As at the end of Dec 08, there are 878 UNESCO World Heritage Sites in 145 countries but none in Singapore. Are there really no sites in Singapore worthy of such an honour? I have visited a few hundred WHS round the world and am convinced that certain sites in Singapore deserve to be listed, for they do posses what UNESCO calls sites with “outstanding universal value”.

Conflicts can also help influence decisions. After the violent clashes between ethnic Uighurs (Uyghurs) and Chinese Hans in Kashgar, the ancient Silk Road [5] city, a petition had been submitted online [6] to claim World Heritage Status for the city, threatened to be demolished.

Online video claiming World Heritage Status for Kashgar

Man is a threat

Humans themselves are almost always the source of the dangers, as this article [7] written by Dr. Anjana Khatwa, education coordinator for the Jurassic Coast World Heritage [8], points out:

Threats to World Heritage Sites come in many forms: armed conflict and war, wanton destruction, natural disasters, pollution, poaching, unplanned construction and uncontrolled tourism.

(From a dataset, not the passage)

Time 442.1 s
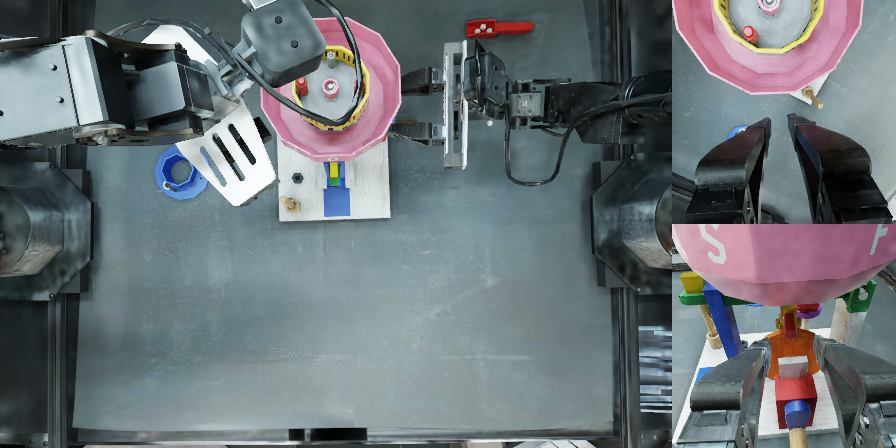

This idea is shared by WMF President Bonnie Burnham in her address for the launch of the 2008 World Monuments Watch List of Most Endangered Sites [9]:

On this list, man is indeed the real ennemy. But, just as we caused the damage in the first place, we have the power to repair it, by taking our responsibility as caretakers of the world’s cultural heritage seriously. So today we are sounding the alarm, using the World Monuments Watch List to demonstrate, through the vivid examples of beloved places around the world, the importance of working together to meet these challenges and join forces to protect our world’s shared architectural heritage.

Innovating answers

Since 2003, UNESCO has also been working to safeguard Intangible Cultural Heritage [10] like languages, dances, and handcraft techniques. New technologies and the Internet could be a necessary breakthrough in preventing some cultural and intangible heritage from vanishing.

CyArk [11], a non-profit entity, is working on the “500 Challenge”. This project intends to make a digital model of cultural heritage sites by laser scanning, to create an open archive of the data.

Rapa Nui Cyark project

The World Intellectual Property Organization [12] (WIPO) also has a project to preserve and protect oral and intangible heritage, Creative Heritage Project: IP Guidelines for Documenting, Recording and Digitizing Intangible Cultural Heritage [13]:

New technologies provide communities with fresh opportunities to document and digitize expressions of their traditional cultures, meeting the strong desire of communities to preserve, promote and pass on their cultural heritage to succeeding generations.

This is a credo shared by Malian blogger Boukary Konate, in talking about African folk tales [14] [in Bambara] on his personal blog, Fasokan:

Bi bi in na, an bɛɛ bɛ k’a kɔlɔsi sisan k’o ko ninnu bɛ ka ban dɔɔni dɔɔni. N kɛlen kɔ ka n yɛrɛ ɲininkan, ye jaabi min sɔrɔ, o de ye ka u sɛbɛen an ka kanw na, k’u bayɛlɛma kan wɛrɛw la, k’u bila ɛntɛrinɛti kan. O b’a to u tɛ tunun wa u na lakodɔn mɔgɔ wɛrɛw fɛ.

We all observe their disappearance, and after thinking about it a lot, i found the solution: to write them down in our language, to translate them in another languages, then keep them on the Internet. It will prevent them from disappearing and allow other people to learn about them.